他拿起了手机,翻看,在通话记录里,果然看到了一个最近打出的电话,属于卫东侯的专线。
他也是手机达人,翻了几下,查到了这个电话号码,竟然在今晨,一连打出五十多次。
顿时所有好心情,烟消云散。
……
疾病控制中心
卫老太爷和卫父将女人们安抚回了家后,又偷得时间到了医院,了解卫东侯的情况。
专门从京城军区总院赶来,负责卫东侯病案的中将级主治大夫谢长河接待了两人。
门一关,卫爸就问,“老谢,东子现在到底是什么情况?你别给咱们打官腔了,直接说。”
卫老太爷说,“小谢,尽管直说,最坏不过一个死字,东子就是烈士了。”
卫父看着父亲,又是一声哀叹,就被父亲瞪了一眼,骂起了“想当年”。
本来谢长河还想打打官腔,这父子两一杠上,只能在心里哀叹一声,帮忙打圆场,这才说道,“东子的情况,基本已经控制住了。东子这孩子不愧是无极大队的第一兵王……”
卫老爷子立马挥手打住话,“行了,小谢,说真章。”
谢长河抹了把额头冷汗,心说这姜还是老的辣,他才想转移一下情绪,就给老参谋长发现了。

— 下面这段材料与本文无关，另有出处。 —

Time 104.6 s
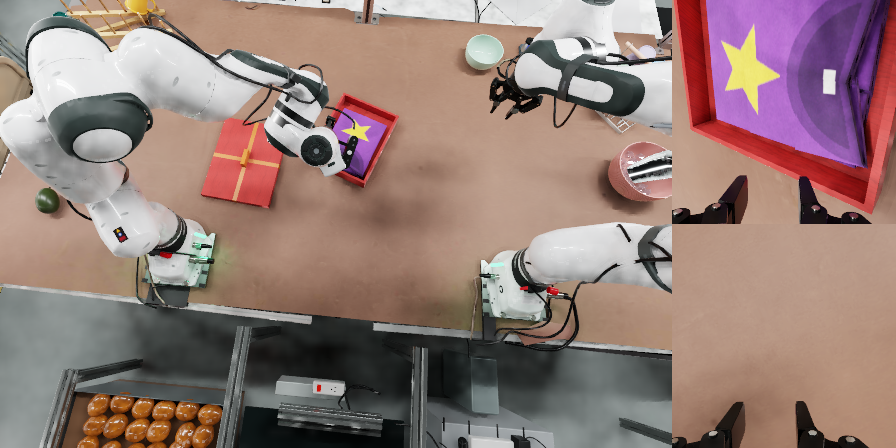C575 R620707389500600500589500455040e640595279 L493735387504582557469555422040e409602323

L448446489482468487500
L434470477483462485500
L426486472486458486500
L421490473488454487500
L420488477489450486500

最终,只得吐实,“情况完全脱离我们目前军方所掌握的所有生物技术的最高水平。那个病毒……东侯要想恢复如初,几乎,根本不可能。”
卫父急了,“什么?不可能。那,那……”
卫老太爷沉声打断,“小谢,接着说。你们不会就这样放弃东子了吧?”
谢长河说,“当然不会。东侯是我们迄今为止最好的特种兵战士,上头已经发下军令,不惜一切代价,挽救卫东侯同志的性命。”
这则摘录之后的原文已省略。